The worst locations for violations are on the highway, said Garvey. There are two buses that travel north of town and two buses that travel south of town and it’s from those buses that most reports are generated.

“People should be very aware that the Motor Vehicle Act regulations are very specific that vehicles are stopped, regardless of which direction they are travelling, when they see the red stop arm deployed,” said Garvey.

He said the school district is concentrating on raising awareness about the rules of the road, relating to school buses, to protect students and the school district’s equipment.

“I can’t stress enough that a little life or more than one life could be at stake here,” said Garvey. “Nobody should be in as much of a rush or not aware of what is going on around them when it comes to a school bus.
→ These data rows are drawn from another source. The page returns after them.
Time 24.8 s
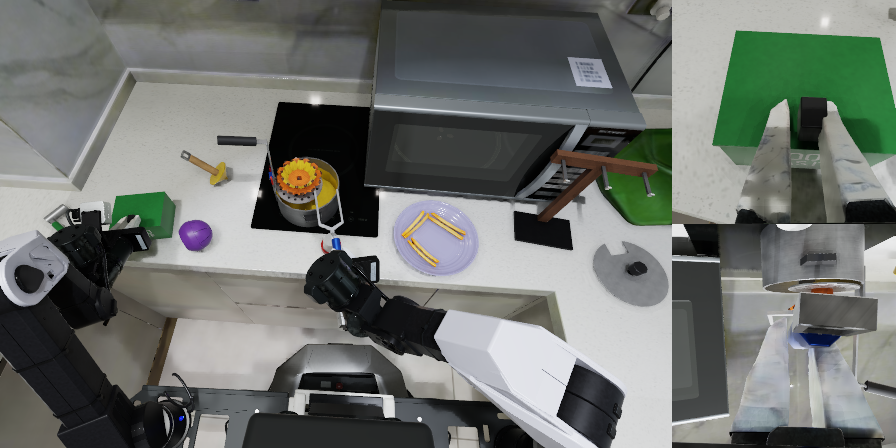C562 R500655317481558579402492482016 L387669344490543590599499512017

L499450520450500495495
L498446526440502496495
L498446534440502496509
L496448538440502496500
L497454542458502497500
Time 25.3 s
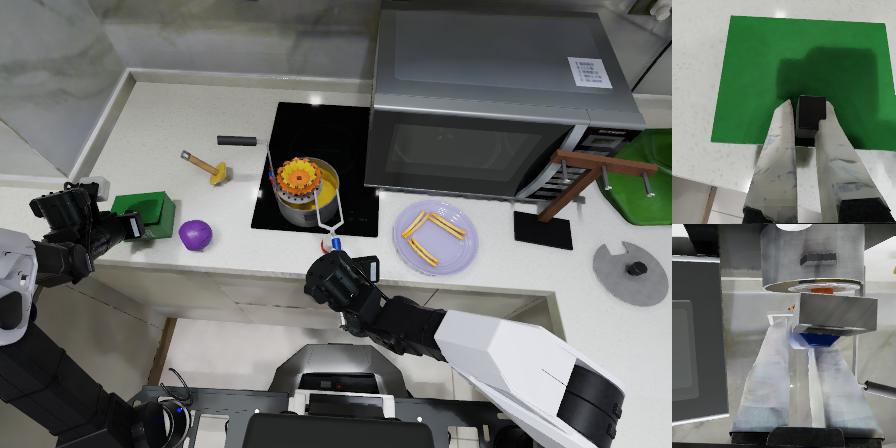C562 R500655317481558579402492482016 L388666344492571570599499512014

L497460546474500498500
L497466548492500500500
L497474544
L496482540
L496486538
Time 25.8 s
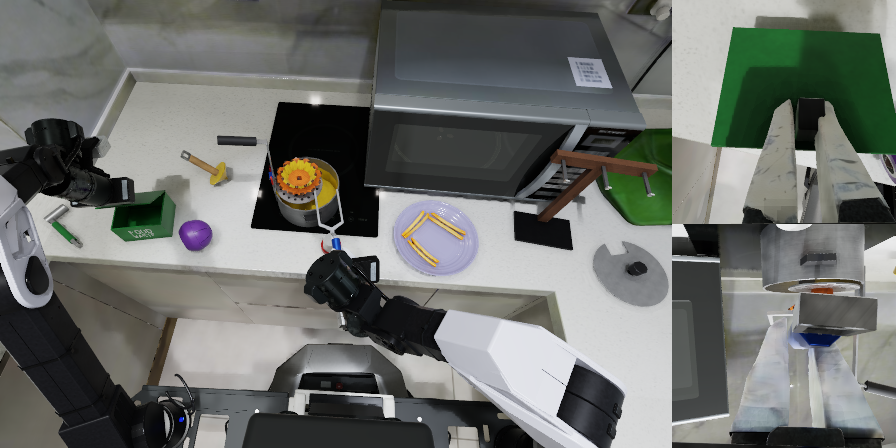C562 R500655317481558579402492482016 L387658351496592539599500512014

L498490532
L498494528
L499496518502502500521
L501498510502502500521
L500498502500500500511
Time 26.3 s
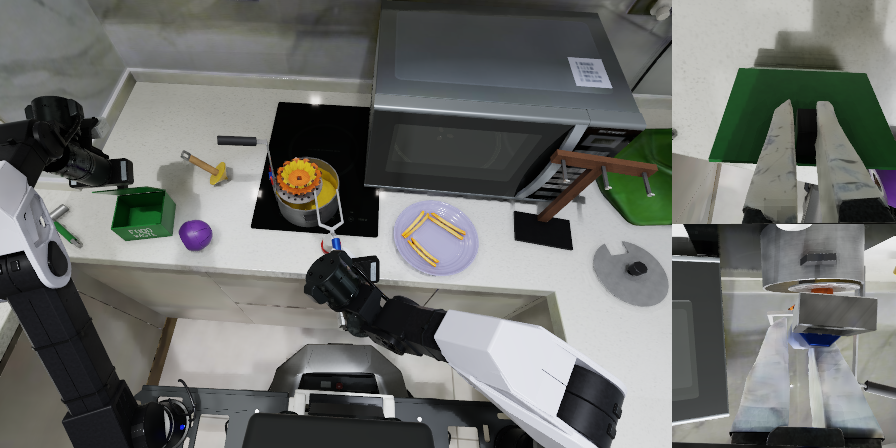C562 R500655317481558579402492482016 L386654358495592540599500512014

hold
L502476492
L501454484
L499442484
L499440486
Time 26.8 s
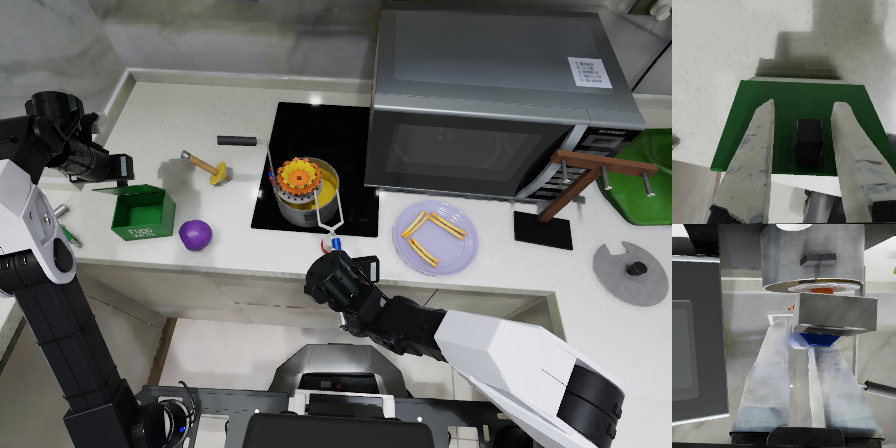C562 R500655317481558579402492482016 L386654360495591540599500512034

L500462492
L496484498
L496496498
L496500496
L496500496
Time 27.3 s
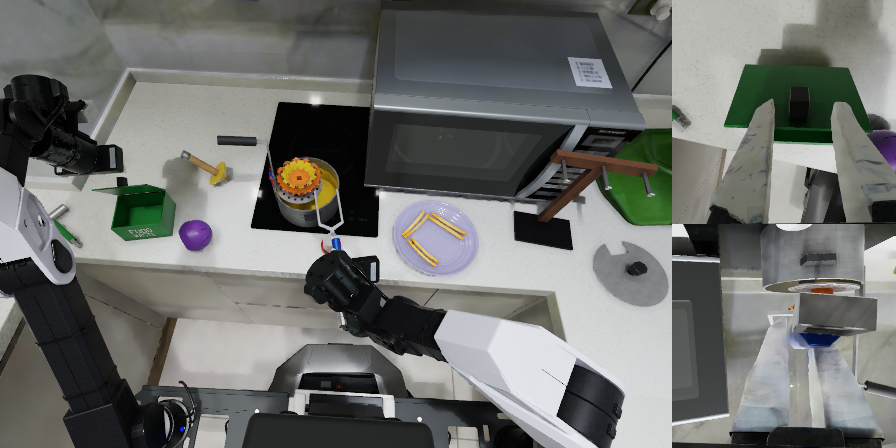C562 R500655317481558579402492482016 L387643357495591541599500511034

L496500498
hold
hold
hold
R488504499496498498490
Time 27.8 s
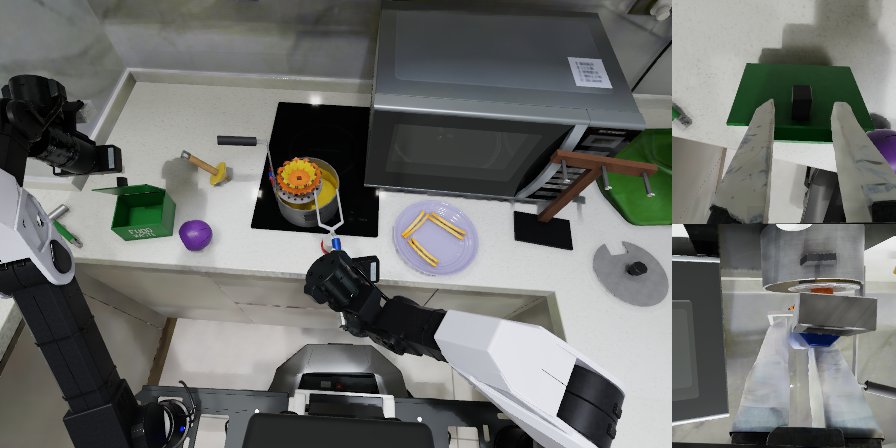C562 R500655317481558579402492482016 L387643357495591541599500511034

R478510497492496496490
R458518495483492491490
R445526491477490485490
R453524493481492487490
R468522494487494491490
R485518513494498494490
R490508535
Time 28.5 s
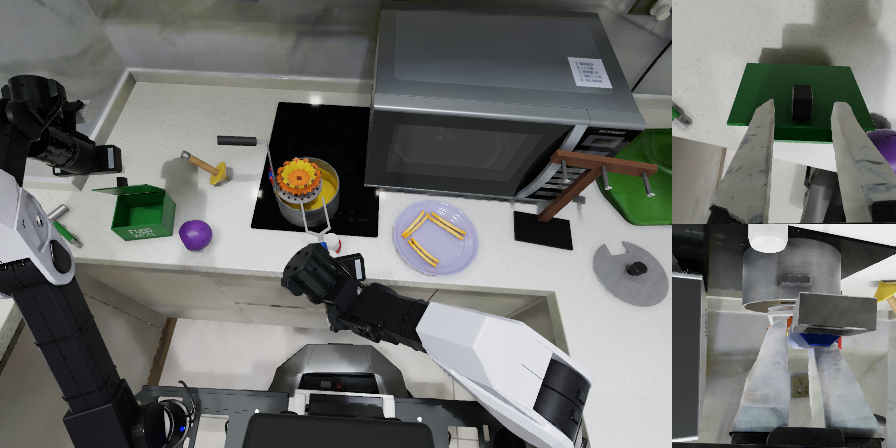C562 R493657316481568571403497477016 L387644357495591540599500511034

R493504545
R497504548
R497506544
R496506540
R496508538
There’s a lot of exposure out there on the road.”

Garvey reinforced that it is important for motorists to leave enforcement of violations to the school district and RCMP. He said he does not want people to take matters into their own hands and become vigilantes. Last year, there was an incident where a driver observed an infraction and pulled out into the oncoming lane to block the oncoming vehicle.
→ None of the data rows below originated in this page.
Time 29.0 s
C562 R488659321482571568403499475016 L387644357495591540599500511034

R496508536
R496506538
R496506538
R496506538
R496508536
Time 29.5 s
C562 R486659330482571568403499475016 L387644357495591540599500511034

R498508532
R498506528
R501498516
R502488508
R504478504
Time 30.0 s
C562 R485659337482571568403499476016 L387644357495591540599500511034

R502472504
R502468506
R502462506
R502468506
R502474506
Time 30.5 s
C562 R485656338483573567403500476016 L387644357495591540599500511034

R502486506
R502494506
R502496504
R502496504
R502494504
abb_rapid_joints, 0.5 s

“It was a very close call between vehicles on the highway travelling at highway speeds,” said Garvey. “It’s not up to people to take matters into their own hands. Please let us deal with this in our own way.”

Powell River RCMP constable Chris Bakker indicated the rules for school buses are clear cut.
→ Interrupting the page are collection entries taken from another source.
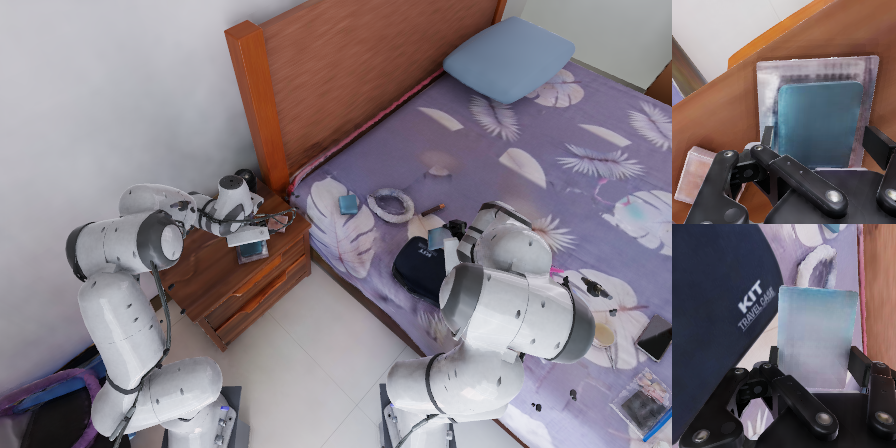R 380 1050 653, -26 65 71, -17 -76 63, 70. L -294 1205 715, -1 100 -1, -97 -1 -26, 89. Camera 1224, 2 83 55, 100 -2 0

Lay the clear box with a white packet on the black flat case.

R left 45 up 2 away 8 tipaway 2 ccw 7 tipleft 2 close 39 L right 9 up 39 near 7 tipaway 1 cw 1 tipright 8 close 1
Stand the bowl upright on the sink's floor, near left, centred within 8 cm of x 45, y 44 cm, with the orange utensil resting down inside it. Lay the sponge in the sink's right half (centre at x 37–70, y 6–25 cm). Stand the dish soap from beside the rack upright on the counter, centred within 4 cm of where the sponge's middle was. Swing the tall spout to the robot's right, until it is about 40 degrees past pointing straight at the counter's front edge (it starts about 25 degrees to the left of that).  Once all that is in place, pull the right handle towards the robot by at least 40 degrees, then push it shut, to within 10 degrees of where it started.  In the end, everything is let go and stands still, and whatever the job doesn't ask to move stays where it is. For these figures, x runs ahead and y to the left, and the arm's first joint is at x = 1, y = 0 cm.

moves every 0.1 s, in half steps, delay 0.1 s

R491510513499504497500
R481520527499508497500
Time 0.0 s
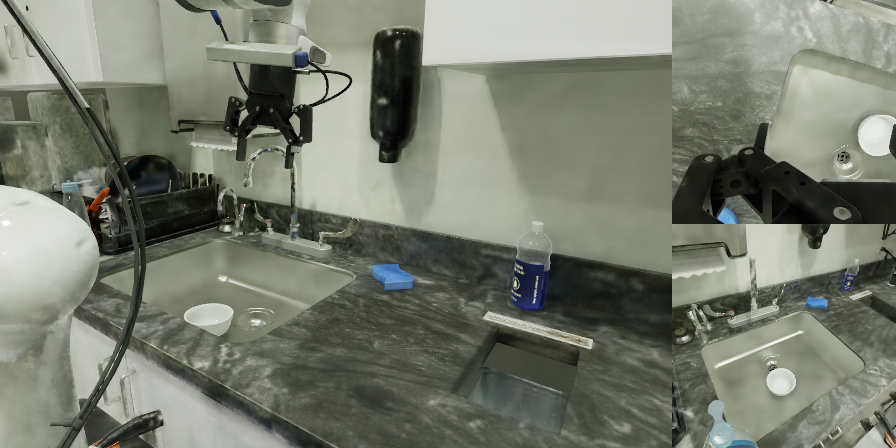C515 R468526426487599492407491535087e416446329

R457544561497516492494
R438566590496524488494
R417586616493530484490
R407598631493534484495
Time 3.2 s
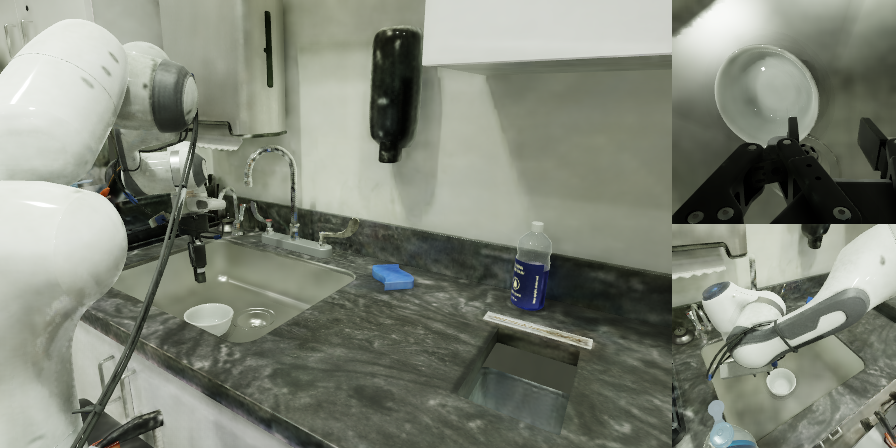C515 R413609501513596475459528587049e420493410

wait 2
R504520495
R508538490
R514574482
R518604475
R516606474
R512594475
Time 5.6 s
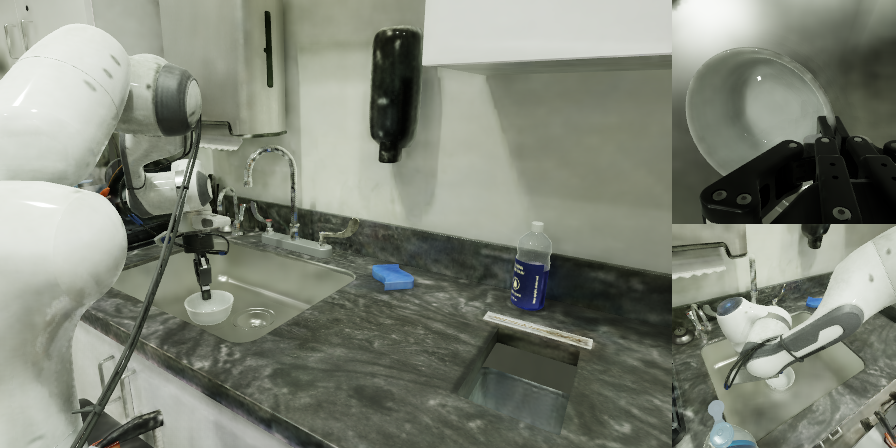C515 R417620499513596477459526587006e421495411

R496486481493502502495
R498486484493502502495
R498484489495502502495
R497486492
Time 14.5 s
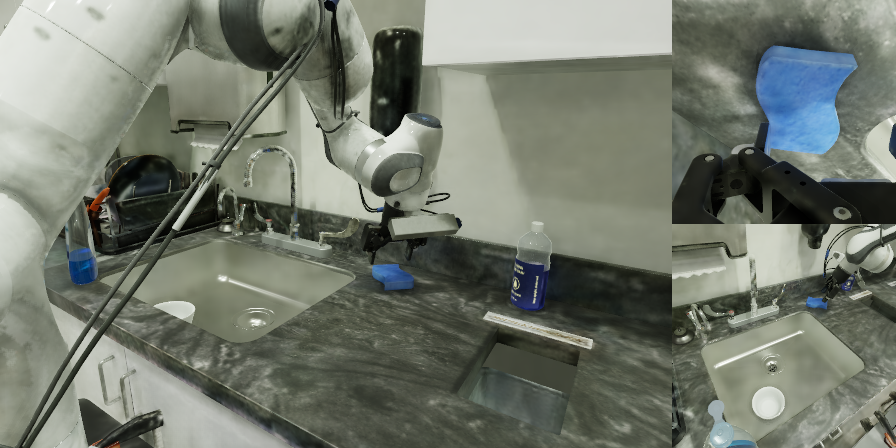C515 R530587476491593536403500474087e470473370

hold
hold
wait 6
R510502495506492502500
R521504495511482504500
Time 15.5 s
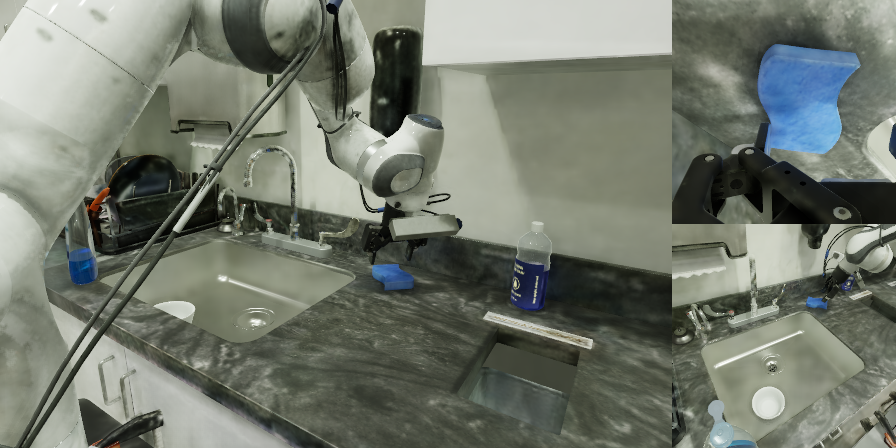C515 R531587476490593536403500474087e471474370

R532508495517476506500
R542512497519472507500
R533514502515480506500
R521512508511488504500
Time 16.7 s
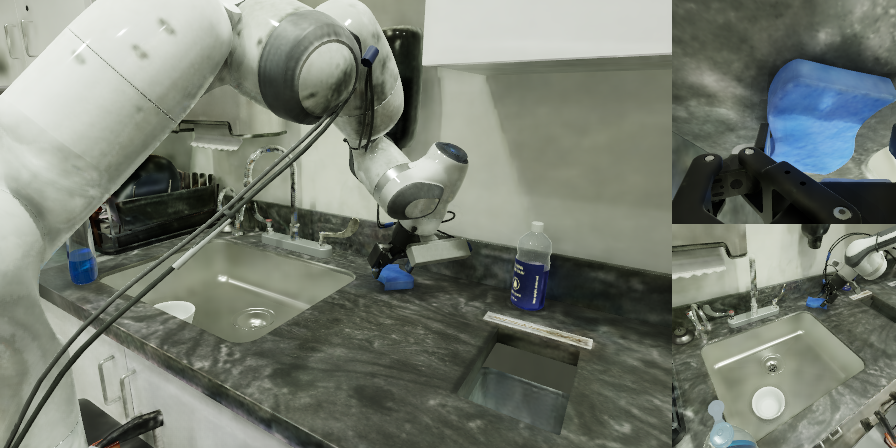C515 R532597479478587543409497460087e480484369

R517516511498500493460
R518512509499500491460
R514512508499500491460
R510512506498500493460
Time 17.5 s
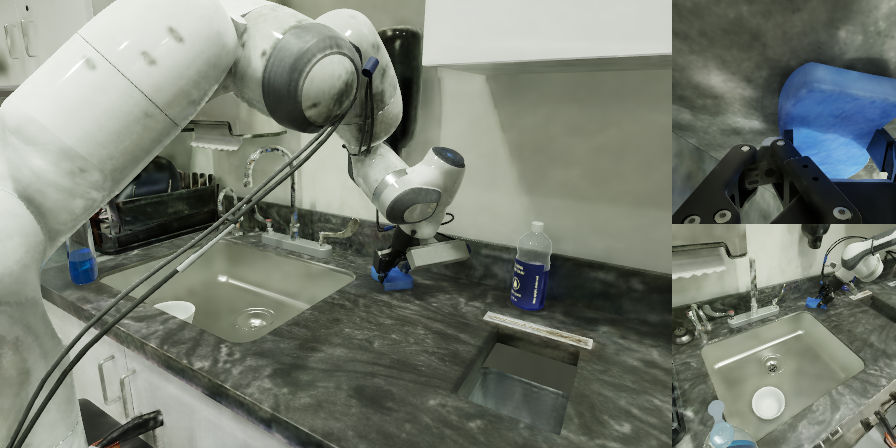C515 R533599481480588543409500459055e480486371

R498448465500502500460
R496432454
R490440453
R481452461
Bakker said section 149 of the Motor Vehicle Act states:

The driver of a vehicle on a highway, on meeting or overtaking a school bus (a) that is designated as a school bus, (b) that is stopped on a highway, and (c) on or near which a sign or signal is displayed indicating the school bus is receiving or discharging school children, must stop the vehicle before reaching the bus and not proceed until the bus resumes motion or the driver of the bus signals to the other drivers that it is safe to proceed.

Bakker said the offence is failing to stop for a school bus, contrary to section 149 of the Motor Vehicle Act, which is subject to a $368 fine and three points.

“Since January 1, 2018, the Powell River RCMP have received 46 calls for service involving vehicles speeding by or passing school buses,” said Bakker. “In most of these instances the school buses were stopped to pick up kids with the stop signs out and the flashing lights on. Of the 46 calls for service, a significant number of drivers received violation tickets as a result.”